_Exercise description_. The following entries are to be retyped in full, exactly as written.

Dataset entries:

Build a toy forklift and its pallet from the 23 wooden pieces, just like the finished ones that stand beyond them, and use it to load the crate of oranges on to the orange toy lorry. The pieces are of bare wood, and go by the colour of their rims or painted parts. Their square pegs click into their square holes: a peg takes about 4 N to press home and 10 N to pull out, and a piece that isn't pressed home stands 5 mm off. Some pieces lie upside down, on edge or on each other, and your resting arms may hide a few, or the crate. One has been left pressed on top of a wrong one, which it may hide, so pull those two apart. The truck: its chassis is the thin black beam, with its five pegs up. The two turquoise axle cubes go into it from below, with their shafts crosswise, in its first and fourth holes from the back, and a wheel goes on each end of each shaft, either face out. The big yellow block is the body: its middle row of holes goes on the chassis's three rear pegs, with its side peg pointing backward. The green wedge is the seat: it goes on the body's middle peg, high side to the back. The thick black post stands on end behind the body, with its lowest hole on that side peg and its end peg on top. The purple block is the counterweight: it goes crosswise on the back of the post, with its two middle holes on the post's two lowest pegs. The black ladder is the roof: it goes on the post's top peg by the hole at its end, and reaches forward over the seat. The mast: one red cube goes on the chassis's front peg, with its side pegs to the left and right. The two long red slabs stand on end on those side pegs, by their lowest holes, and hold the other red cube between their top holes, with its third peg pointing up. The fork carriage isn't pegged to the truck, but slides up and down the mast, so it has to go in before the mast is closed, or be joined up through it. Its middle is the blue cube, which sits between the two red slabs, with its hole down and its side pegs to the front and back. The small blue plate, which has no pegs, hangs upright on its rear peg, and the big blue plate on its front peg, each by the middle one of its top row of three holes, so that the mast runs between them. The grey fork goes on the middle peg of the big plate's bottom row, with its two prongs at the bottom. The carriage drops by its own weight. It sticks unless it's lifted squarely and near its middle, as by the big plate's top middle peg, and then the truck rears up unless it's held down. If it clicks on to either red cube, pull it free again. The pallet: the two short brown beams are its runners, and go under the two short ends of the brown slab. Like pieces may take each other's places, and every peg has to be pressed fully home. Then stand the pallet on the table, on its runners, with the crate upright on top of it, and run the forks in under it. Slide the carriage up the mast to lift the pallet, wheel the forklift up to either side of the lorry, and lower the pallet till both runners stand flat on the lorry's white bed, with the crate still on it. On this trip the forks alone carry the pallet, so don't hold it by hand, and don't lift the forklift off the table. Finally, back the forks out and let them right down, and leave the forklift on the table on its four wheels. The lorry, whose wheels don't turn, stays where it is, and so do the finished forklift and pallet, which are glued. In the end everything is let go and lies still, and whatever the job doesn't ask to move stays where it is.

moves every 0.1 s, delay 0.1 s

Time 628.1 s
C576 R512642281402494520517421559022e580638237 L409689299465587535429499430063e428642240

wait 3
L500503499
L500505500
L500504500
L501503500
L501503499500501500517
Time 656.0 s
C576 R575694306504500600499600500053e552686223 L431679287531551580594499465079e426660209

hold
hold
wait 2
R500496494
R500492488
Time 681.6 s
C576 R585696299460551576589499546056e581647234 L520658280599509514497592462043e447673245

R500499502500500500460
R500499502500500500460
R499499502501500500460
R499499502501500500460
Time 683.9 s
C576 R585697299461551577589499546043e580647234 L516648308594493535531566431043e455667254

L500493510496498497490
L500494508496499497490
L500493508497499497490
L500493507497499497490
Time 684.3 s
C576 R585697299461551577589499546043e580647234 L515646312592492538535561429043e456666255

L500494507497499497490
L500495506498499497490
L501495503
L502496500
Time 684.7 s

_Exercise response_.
Build a toy forklift and its pallet from the 23 wooden pieces, just like the finished ones that stand beyond them, and use it to load the crate of oranges on to the orange toy lorry. The pieces are of bare wood, and go by the colour of their rims or painted parts. Their square pegs click into their square holes: a peg takes about 4 N to press home and 10 N to pull out, and a piece that isn't pressed home stands 5 mm off. Some pieces lie upside down, on edge or on each other, and your resting arms may hide a few, or the crate. One has been left pressed on top of a wrong one, which it may hide, so pull those two apart. The truck: its chassis is the thin black beam, with its five pegs up. The two turquoise axle cubes go into it from below, with their shafts crosswise, in its first and fourth holes from the back, and a wheel goes on each end of each shaft, either face out. The big yellow block is the body: its middle row of holes goes on the chassis's three rear pegs, with its side peg pointing backward. The green wedge is the seat: it goes on the body's middle peg, high side to the back. The thick black post stands on end behind the body, with its lowest hole on that side peg and its end peg on top. The purple block is the counterweight: it goes crosswise on the back of the post, with its two middle holes on the post's two lowest pegs. The black ladder is the roof: it goes on the post's top peg by the hole at its end, and reaches forward over the seat. The mast: one red cube goes on the chassis's front peg, with its side pegs to the left and right. The two long red slabs stand on end on those side pegs, by their lowest holes, and hold the other red cube between their top holes, with its third peg pointing up. The fork carriage isn't pegged to the truck, but slides up and down the mast, so it has to go in before the mast is closed, or be joined up through it. Its middle is the blue cube, which sits between the two red slabs, with its hole down and its side pegs to the front and back. The small blue plate, which has no pegs, hangs upright on its rear peg, and the big blue plate on its front peg, each by the middle one of its top row of three holes, so that the mast runs between them. The grey fork goes on the middle peg of the big plate's bottom row, with its two prongs at the bottom. The carriage drops by its own weight. It sticks unless it's lifted squarely and near its middle, as by the big plate's top middle peg, and then the truck rears up unless it's held down. If it clicks on to either red cube, pull it free again. The pallet: the two short brown beams are its runners, and go under the two short ends of the brown slab. Like pieces may take each other's places, and every peg has to be pressed fully home. Then stand the pallet on the table, on its runners, with the crate upright on top of it, and run the forks in under it. Slide the carriage up the mast to lift the pallet, wheel the forklift up to either side of the lorry, and lower the pallet till both runners stand flat on the lorry's white bed, with the crate still on it. On this trip the forks alone carry the pallet, so don't hold it by hand, and don't lift the forklift off the table. Finally, back the forks out and let them right down, and leave the forklift on the table on its four wheels. The lorry, whose wheels don't turn, stays where it is, and so do the finished forklift and pallet, which are glued. In the end everything is let go and lies still, and whatever the job doesn't ask to move stays where it is.

moves every 0.1 s, delay 0.1 s

Time 628.1 s
C576 R512642281402494520517421559022e580638237 L409689299465587535429499430063e428642240

wait 3
L500503499
L500505500
L500504500
L501503500
L501503499500501500517
Time 656.0 s
C576 R575694306504500600499600500053e552686223 L431679287531551580594499465079e426660209

hold
hold
wait 2
R500496494
R500492488
Time 681.6 s
C576 R585696299460551576589499546056e581647234 L520658280599509514497592462043e447673245

R500499502500500500460
R500499502500500500460
R499499502501500500460
R499499502501500500460
Time 683.9 s
C576 R585697299461551577589499546043e580647234 L516648308594493535531566431043e455667254

L500493510496498497490
L500494508496499497490
L500493508497499497490
L500493507497499497490
Time 684.3 s
C576 R585697299461551577589499546043e580647234 L515646312592492538535561429043e456666255

L500494507497499497490
L500495506498499497490
L501495503
L502496500
Time 684.7 s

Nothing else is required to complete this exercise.